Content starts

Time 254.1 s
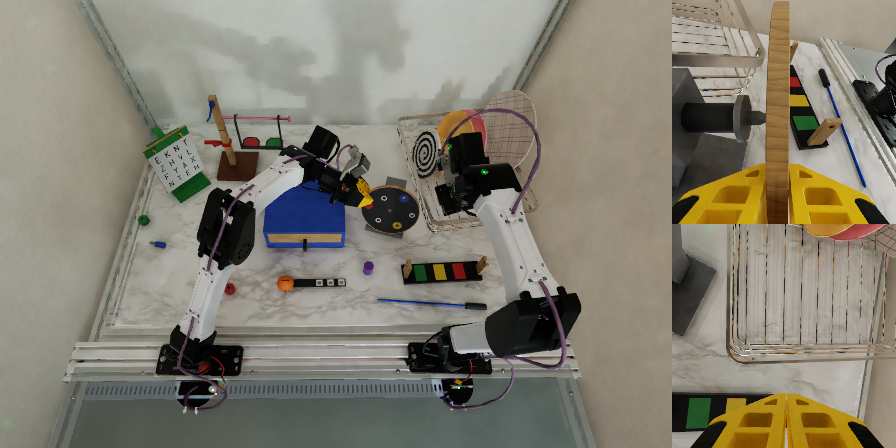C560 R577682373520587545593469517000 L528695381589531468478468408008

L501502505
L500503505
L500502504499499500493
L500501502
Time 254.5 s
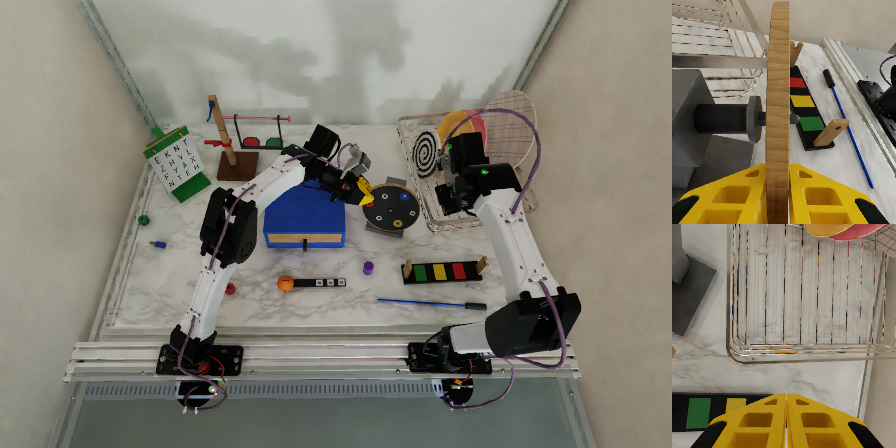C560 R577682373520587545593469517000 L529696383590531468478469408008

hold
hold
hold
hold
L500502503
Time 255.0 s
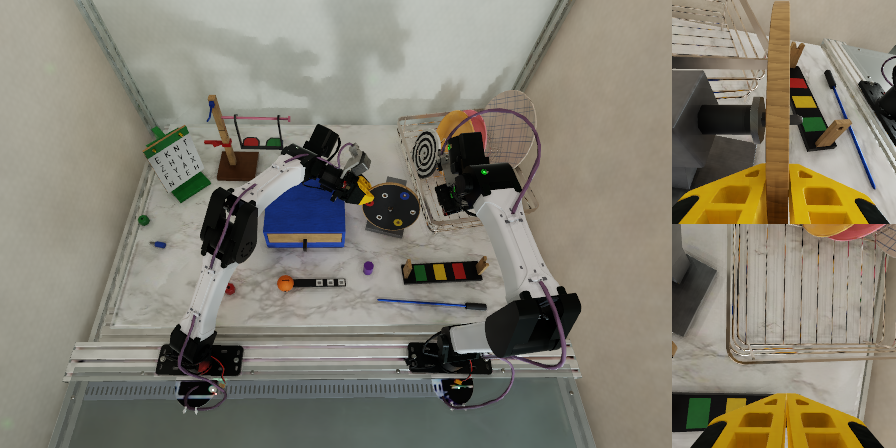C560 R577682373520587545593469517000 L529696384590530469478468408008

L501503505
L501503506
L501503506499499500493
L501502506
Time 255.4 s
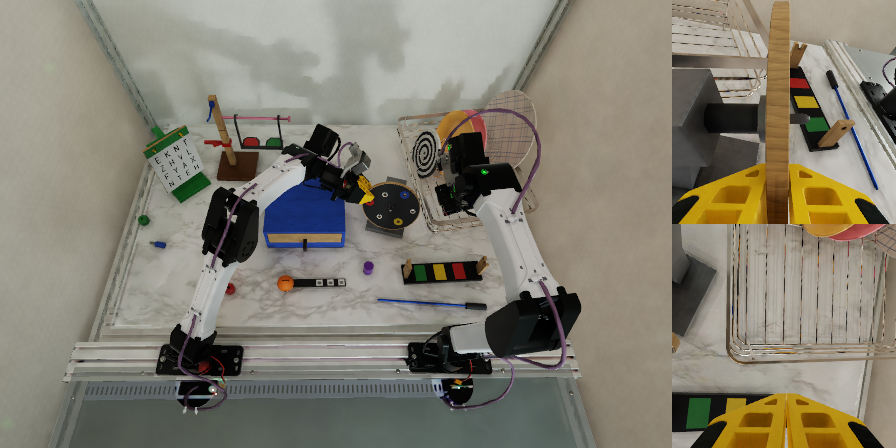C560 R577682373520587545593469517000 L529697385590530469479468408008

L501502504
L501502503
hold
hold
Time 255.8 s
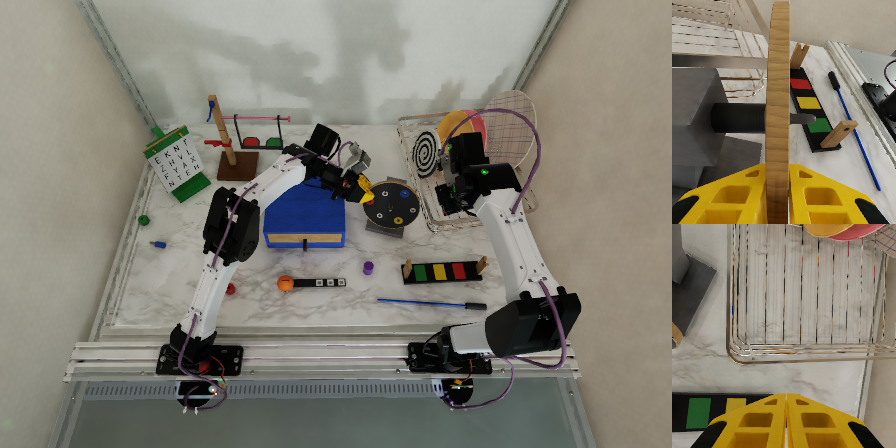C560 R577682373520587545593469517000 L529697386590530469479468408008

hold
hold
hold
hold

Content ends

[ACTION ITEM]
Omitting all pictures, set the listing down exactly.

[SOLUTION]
Time 254.1 s
C560 R577682373520587545593469517000 L528695381589531468478468408008

L501502505
L500503505
L500502504499499500493
L500501502
Time 254.5 s
C560 R577682373520587545593469517000 L529696383590531468478469408008

hold
hold
hold
hold
L500502503
Time 255.0 s
C560 R577682373520587545593469517000 L529696384590530469478468408008

L501503505
L501503506
L501503506499499500493
L501502506
Time 255.4 s
C560 R577682373520587545593469517000 L529697385590530469479468408008

L501502504
L501502503
hold
hold
Time 255.8 s
C560 R577682373520587545593469517000 L529697386590530469479468408008

hold
hold
hold
hold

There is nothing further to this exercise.